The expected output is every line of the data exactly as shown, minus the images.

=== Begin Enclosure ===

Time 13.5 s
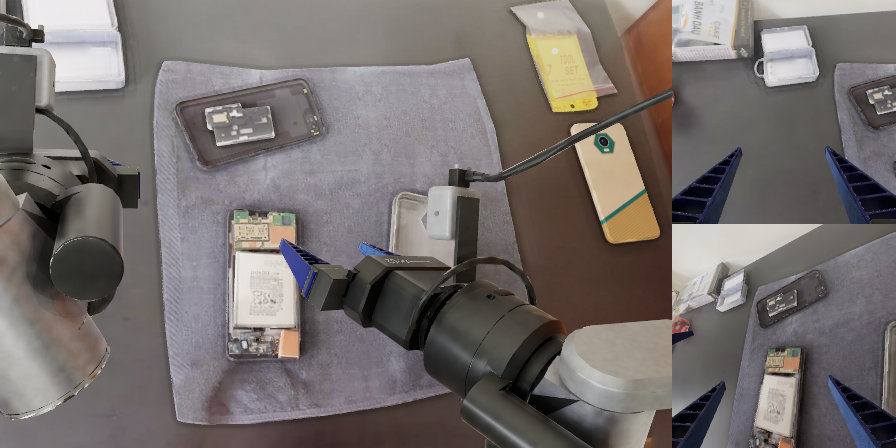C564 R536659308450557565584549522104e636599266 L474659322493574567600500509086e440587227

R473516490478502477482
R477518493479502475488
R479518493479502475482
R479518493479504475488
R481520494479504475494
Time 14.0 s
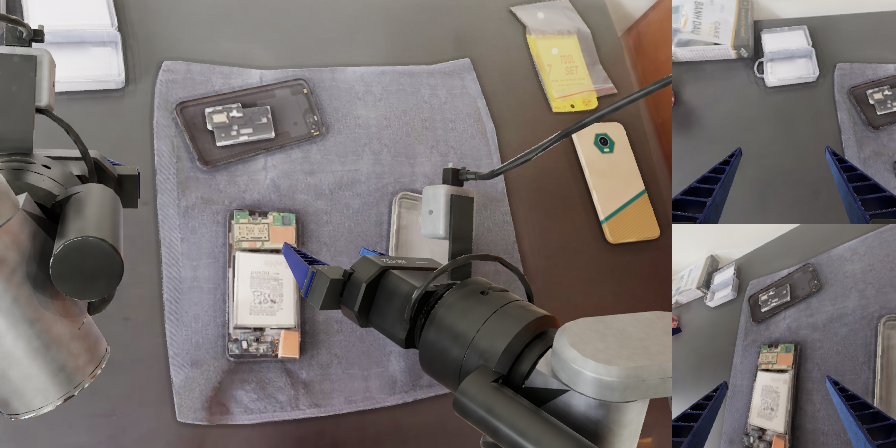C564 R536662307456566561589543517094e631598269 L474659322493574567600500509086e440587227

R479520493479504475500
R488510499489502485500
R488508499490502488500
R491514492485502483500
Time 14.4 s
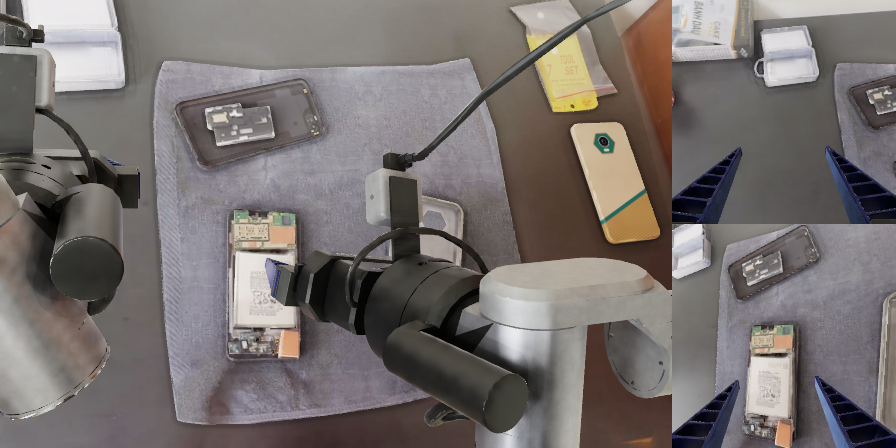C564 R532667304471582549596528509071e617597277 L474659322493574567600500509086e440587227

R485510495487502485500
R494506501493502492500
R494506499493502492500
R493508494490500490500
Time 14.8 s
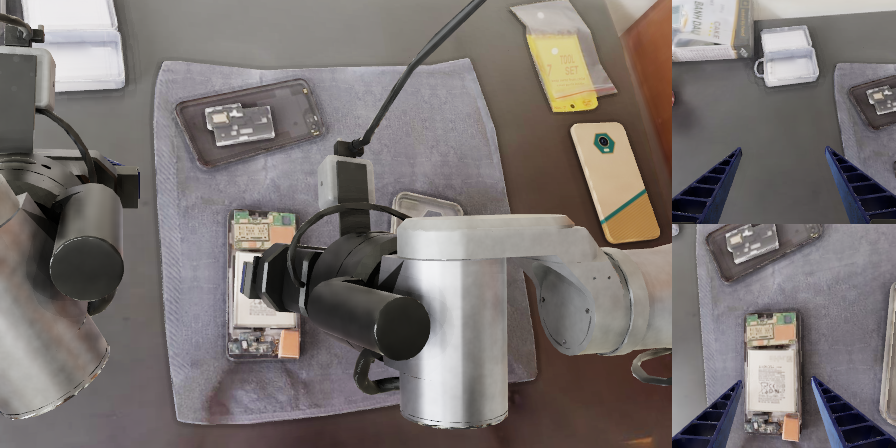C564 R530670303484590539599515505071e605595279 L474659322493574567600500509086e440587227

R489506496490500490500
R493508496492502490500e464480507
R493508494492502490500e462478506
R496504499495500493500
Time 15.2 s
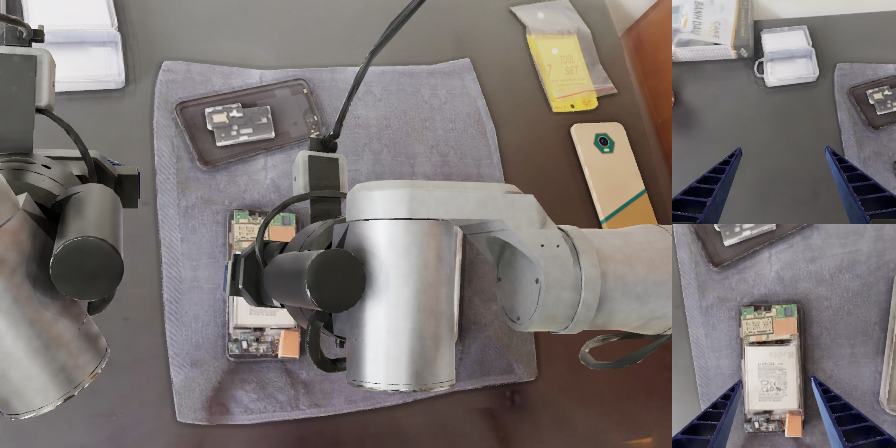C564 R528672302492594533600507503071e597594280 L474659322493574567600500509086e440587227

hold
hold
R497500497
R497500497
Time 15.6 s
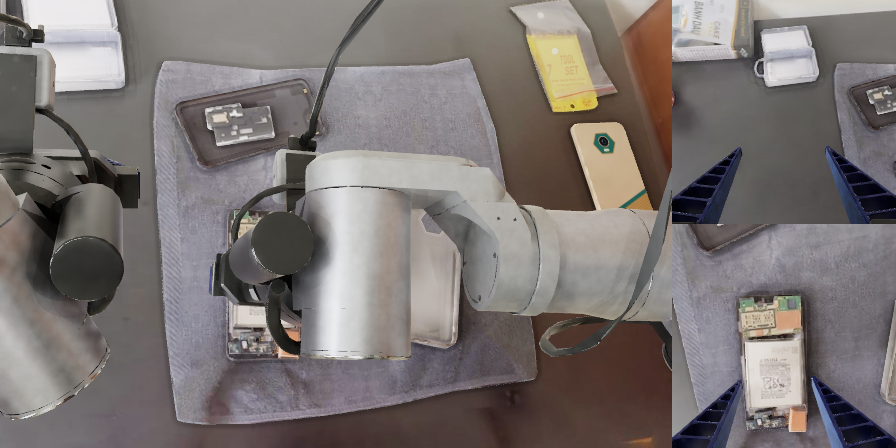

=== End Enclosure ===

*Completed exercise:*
Time 13.5 s
C564 R536659308450557565584549522104e636599266 L474659322493574567600500509086e440587227

R473516490478502477482
R477518493479502475488
R479518493479502475482
R479518493479504475488
R481520494479504475494
Time 14.0 s
C564 R536662307456566561589543517094e631598269 L474659322493574567600500509086e440587227

R479520493479504475500
R488510499489502485500
R488508499490502488500
R491514492485502483500
Time 14.4 s
C564 R532667304471582549596528509071e617597277 L474659322493574567600500509086e440587227

R485510495487502485500
R494506501493502492500
R494506499493502492500
R493508494490500490500
Time 14.8 s
C564 R530670303484590539599515505071e605595279 L474659322493574567600500509086e440587227

R489506496490500490500
R493508496492502490500e464480507
R493508494492502490500e462478506
R496504499495500493500
Time 15.2 s
C564 R528672302492594533600507503071e597594280 L474659322493574567600500509086e440587227

hold
hold
R497500497
R497500497
Time 15.6 s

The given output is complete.